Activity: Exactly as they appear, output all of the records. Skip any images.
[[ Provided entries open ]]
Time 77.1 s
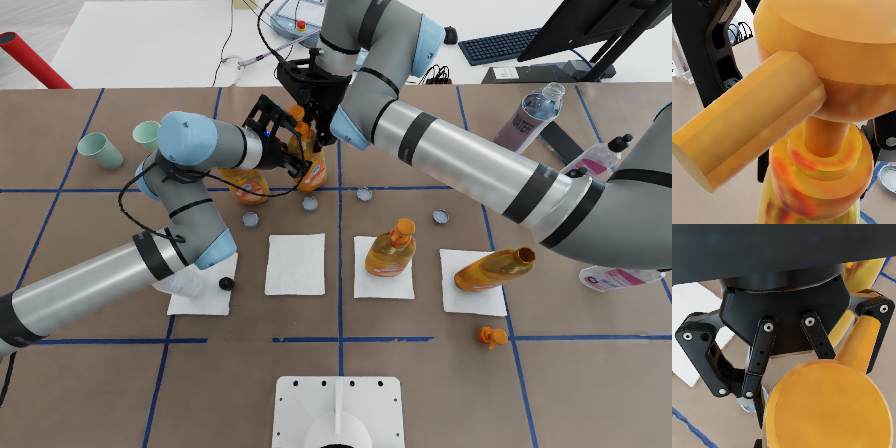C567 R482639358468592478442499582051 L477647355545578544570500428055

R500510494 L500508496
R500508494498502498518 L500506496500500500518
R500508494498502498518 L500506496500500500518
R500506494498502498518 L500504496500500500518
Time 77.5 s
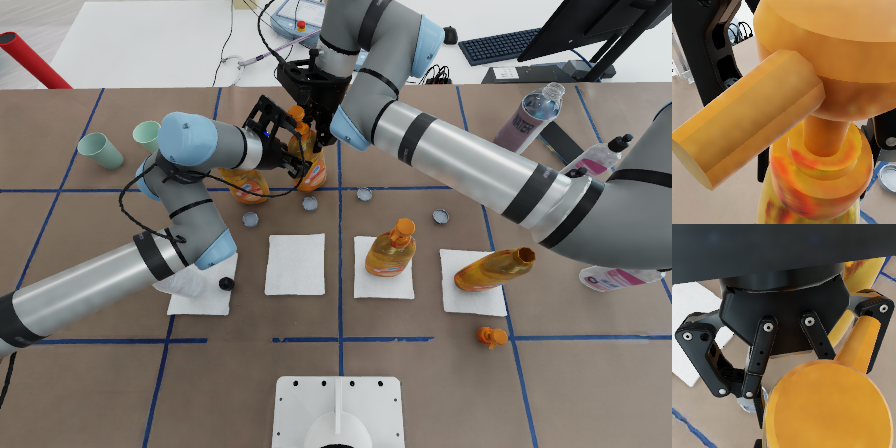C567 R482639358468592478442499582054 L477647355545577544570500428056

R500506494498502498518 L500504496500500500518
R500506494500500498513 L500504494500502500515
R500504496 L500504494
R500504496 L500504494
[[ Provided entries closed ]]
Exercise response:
Time 77.1 s
C567 R482639358468592478442499582051 L477647355545578544570500428055

R500510494 L500508496
R500508494498502498518 L500506496500500500518
R500508494498502498518 L500506496500500500518
R500506494498502498518 L500504496500500500518
Time 77.5 s
C567 R482639358468592478442499582054 L477647355545577544570500428056

R500506494498502498518 L500504496500500500518
R500506494500500498513 L500504494500502500515
R500504496 L500504494
R500504496 L500504494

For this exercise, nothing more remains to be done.